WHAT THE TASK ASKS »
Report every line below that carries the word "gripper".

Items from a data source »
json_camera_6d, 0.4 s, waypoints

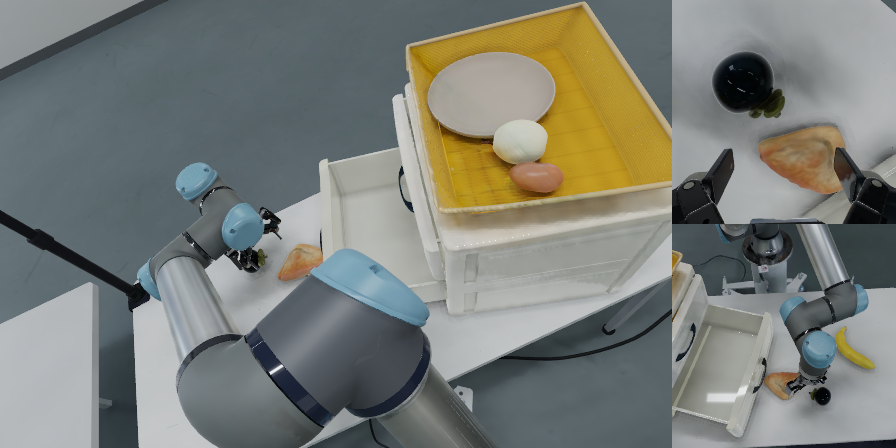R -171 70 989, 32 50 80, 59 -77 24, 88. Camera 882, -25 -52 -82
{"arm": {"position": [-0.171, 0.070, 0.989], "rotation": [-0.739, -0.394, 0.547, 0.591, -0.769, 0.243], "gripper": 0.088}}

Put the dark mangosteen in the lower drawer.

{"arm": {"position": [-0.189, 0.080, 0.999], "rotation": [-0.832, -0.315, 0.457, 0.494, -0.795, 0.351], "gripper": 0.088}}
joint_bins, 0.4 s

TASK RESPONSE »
{"arm": {"position": [-0.171, 0.070, 0.989], "rotation": [-0.739, -0.394, 0.547, 0.591, -0.769, 0.243], "gripper": 0.088}}
{"arm": {"position": [-0.189, 0.080, 0.999], "rotation": [-0.832, -0.315, 0.457, 0.494, -0.795, 0.351], "gripper": 0.088}}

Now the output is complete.